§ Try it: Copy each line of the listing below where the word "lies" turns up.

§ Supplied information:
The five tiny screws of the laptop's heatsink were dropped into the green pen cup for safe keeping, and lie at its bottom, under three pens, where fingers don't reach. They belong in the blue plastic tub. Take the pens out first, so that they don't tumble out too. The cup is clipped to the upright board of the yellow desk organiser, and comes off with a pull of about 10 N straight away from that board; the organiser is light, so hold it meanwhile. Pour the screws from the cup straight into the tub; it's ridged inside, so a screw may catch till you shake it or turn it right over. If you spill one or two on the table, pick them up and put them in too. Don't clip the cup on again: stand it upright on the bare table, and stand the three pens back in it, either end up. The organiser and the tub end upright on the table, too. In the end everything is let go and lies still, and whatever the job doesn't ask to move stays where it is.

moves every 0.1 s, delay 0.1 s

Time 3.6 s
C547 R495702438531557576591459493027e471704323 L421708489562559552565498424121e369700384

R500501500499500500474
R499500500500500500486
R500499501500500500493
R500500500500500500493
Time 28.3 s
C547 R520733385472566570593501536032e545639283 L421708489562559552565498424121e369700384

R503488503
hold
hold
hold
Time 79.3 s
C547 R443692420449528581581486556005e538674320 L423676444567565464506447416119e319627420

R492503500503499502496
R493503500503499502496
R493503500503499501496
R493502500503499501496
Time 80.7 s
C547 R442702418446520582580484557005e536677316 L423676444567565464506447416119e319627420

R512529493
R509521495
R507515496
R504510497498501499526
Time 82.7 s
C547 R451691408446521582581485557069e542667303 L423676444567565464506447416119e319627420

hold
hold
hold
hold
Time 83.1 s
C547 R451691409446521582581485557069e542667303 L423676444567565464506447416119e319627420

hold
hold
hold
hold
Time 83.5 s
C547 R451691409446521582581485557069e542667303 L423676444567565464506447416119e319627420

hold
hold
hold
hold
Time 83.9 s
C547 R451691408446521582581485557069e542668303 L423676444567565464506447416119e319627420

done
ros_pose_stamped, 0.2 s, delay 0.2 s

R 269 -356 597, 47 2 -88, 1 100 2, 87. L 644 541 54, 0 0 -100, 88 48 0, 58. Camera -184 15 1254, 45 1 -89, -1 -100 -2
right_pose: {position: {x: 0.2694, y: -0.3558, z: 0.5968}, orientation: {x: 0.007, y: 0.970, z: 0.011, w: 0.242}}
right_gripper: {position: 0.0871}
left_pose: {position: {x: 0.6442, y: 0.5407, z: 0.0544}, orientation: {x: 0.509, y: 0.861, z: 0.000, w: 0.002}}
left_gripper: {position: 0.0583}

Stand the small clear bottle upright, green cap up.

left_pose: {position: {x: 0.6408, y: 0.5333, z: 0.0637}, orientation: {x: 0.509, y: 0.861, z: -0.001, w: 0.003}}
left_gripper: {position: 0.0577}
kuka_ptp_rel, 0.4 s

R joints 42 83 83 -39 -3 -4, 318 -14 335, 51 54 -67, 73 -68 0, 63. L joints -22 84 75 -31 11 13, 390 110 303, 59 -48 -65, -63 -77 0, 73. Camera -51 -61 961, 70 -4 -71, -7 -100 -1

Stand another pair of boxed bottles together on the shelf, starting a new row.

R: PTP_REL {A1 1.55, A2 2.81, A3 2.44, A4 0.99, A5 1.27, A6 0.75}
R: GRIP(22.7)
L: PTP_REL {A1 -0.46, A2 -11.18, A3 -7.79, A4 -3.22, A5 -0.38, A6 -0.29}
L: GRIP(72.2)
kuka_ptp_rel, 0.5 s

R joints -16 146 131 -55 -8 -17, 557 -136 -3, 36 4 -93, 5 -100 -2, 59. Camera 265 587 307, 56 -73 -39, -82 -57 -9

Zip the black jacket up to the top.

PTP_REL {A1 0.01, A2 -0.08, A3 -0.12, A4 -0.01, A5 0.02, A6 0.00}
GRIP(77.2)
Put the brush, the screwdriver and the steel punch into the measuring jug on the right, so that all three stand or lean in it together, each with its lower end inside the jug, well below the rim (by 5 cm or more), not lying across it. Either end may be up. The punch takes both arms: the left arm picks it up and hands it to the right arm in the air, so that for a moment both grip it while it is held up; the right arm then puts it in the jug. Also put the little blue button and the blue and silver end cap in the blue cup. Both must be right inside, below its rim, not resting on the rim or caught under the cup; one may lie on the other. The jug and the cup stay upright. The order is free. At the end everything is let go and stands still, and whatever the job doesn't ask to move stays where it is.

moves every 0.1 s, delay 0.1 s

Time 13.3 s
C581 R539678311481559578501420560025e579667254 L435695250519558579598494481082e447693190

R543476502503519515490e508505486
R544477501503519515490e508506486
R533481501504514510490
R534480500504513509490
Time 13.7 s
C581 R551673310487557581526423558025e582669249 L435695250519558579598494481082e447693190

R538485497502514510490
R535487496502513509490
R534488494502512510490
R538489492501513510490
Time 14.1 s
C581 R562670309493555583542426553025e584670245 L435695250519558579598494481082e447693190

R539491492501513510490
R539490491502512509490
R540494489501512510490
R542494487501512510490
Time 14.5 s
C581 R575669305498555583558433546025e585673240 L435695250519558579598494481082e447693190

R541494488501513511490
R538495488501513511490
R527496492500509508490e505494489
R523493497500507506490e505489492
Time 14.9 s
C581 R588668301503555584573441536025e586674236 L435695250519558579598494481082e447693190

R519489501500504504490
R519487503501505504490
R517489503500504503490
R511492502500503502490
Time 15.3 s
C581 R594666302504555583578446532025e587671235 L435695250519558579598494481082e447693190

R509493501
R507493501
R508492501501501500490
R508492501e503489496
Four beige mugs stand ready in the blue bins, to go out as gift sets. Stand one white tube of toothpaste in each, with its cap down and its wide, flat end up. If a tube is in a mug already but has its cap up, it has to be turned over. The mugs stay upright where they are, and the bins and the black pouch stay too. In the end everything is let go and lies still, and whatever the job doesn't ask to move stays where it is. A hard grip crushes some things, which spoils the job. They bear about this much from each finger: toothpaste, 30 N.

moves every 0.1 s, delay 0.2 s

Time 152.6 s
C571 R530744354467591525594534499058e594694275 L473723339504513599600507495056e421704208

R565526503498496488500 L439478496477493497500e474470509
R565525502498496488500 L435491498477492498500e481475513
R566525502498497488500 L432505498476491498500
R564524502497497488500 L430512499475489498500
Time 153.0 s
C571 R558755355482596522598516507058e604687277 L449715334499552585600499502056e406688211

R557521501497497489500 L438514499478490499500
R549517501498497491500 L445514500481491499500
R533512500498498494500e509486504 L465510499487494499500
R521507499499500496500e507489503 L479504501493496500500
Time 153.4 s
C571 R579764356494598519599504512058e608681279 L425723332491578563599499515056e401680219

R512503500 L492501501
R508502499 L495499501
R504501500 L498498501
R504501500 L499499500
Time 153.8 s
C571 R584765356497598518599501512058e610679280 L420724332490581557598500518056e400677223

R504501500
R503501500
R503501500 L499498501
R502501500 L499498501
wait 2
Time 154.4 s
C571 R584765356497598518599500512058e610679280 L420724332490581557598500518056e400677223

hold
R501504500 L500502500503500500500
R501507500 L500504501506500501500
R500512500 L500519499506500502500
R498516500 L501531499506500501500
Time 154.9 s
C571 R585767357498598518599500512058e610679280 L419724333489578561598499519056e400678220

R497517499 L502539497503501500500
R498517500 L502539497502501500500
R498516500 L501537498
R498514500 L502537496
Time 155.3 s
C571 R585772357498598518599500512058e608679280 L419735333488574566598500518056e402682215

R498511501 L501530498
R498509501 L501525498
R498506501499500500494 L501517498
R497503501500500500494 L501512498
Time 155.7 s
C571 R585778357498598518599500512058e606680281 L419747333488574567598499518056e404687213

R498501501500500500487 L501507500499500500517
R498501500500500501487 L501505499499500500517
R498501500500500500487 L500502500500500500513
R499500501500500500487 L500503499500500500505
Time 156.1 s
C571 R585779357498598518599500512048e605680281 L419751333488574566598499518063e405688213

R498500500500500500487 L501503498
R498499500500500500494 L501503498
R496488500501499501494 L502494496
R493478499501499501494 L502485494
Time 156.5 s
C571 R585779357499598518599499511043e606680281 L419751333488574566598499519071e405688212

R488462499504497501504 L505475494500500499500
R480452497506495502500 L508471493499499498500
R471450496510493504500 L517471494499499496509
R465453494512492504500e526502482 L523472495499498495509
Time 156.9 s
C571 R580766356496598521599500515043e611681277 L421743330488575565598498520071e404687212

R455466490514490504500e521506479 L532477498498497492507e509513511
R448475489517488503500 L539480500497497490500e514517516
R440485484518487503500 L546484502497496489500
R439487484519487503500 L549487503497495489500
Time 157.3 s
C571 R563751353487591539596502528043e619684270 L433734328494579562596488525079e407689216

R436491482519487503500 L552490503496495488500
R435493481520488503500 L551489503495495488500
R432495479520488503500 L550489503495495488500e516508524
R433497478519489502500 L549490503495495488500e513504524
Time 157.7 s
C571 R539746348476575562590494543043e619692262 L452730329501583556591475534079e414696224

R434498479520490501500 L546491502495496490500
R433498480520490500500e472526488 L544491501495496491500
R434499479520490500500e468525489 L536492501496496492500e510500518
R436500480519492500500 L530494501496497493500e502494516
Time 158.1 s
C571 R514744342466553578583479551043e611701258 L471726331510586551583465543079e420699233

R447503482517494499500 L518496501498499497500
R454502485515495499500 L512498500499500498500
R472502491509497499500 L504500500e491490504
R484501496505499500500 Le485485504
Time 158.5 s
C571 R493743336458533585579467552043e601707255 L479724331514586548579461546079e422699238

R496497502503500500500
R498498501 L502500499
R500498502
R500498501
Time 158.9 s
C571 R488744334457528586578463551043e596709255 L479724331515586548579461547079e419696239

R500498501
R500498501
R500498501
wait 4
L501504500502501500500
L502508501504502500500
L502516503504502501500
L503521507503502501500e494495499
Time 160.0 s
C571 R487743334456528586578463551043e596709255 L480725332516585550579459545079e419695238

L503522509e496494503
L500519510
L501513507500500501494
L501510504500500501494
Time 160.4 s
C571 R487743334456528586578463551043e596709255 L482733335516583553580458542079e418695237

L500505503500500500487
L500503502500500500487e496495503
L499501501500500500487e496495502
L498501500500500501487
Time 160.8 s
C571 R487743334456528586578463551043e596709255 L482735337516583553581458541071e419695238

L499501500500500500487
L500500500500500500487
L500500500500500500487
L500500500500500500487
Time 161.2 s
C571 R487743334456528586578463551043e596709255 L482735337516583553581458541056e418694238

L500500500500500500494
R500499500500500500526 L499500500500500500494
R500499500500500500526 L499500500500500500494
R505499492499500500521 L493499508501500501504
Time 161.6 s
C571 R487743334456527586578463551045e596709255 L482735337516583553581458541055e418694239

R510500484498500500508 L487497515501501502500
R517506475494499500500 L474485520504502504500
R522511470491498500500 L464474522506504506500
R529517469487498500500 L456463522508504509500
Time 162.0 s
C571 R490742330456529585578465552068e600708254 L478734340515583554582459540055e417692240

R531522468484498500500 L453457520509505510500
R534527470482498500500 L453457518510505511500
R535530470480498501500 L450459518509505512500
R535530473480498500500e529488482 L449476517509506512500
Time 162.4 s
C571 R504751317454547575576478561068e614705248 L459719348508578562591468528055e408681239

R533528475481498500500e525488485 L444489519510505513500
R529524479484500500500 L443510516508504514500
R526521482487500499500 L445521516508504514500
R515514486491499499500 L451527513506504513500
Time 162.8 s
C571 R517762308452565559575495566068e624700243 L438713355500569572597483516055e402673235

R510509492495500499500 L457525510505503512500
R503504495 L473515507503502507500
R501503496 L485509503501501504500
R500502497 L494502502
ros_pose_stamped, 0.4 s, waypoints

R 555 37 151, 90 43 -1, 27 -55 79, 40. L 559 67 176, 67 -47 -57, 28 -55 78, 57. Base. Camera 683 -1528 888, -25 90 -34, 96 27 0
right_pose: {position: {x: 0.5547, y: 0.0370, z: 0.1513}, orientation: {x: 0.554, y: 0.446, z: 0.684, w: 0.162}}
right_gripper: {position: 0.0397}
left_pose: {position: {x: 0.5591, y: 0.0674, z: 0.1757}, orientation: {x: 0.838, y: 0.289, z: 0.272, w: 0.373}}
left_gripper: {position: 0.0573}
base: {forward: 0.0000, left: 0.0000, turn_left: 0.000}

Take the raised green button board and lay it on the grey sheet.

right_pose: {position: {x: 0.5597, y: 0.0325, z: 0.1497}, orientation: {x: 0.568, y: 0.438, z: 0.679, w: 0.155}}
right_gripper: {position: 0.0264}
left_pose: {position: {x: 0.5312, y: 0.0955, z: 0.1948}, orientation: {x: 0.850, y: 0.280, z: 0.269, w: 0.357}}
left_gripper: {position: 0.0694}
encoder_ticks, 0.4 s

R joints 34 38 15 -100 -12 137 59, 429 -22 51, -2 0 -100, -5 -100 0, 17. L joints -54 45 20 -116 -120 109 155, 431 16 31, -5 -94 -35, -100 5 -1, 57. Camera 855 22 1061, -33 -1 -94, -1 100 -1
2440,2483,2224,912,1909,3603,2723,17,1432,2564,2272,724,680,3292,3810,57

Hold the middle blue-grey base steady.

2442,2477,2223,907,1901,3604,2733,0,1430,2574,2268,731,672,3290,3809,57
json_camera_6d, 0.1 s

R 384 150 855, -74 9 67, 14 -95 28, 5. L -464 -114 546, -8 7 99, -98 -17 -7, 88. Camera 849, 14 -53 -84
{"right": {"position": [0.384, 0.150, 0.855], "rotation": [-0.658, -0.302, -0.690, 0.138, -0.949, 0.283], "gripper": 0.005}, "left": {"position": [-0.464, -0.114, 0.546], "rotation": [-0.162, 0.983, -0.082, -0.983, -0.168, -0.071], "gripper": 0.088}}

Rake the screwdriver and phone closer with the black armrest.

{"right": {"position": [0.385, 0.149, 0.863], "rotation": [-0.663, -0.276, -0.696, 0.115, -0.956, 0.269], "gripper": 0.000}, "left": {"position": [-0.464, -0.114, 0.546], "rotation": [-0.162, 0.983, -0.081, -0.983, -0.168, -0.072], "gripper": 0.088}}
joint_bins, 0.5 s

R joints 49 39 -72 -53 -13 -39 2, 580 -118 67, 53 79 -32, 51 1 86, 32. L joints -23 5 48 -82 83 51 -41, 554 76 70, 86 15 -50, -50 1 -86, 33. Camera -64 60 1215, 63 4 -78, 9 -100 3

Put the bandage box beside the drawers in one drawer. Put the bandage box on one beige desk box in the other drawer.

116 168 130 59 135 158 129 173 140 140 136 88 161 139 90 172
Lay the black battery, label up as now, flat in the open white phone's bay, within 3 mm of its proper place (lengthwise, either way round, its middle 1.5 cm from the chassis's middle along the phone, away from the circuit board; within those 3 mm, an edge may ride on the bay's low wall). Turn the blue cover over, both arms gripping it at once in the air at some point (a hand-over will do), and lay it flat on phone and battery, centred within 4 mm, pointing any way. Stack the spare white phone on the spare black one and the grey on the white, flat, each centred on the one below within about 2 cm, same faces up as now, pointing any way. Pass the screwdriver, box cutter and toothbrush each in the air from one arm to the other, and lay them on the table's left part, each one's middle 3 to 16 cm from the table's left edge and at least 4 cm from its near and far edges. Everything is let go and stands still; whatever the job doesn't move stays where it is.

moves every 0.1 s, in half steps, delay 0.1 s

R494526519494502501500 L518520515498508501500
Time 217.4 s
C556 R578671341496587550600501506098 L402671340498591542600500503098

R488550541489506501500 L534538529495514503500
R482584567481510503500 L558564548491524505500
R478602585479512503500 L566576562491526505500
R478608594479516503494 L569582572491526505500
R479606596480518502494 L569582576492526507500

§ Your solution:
The five tiny screws of the laptop's heatsink were dropped into the green pen cup for safe keeping, and lie at its bottom, under three pens, where fingers don't reach. They belong in the blue plastic tub. Take the pens out first, so that they don't tumble out too. The cup is clipped to the upright board of the yellow desk organiser, and comes off with a pull of about 10 N straight away from that board; the organiser is light, so hold it meanwhile. Pour the screws from the cup straight into the tub; it's ridged inside, so a screw may catch till you shake it or turn it right over. If you spill one or two on the table, pick them up and put them in too. Don't clip the cup on again: stand it upright on the bare table, and stand the three pens back in it, either end up. The organiser and the tub end upright on the table, too. In the end everything is let go and lies still, and whatever the job doesn't ask to move stays where it is.
Four beige mugs stand ready in the blue bins, to go out as gift sets. Stand one white tube of toothpaste in each, with its cap down and its wide, flat end up. If a tube is in a mug already but has its cap up, it has to be turned over. The mugs stay upright where they are, and the bins and the black pouch stay too. In the end everything is let go and lies still, and whatever the job doesn't ask to move stays where it is. A hard grip crushes some things, which spoils the job. They bear about this much from each finger: toothpaste, 30 N.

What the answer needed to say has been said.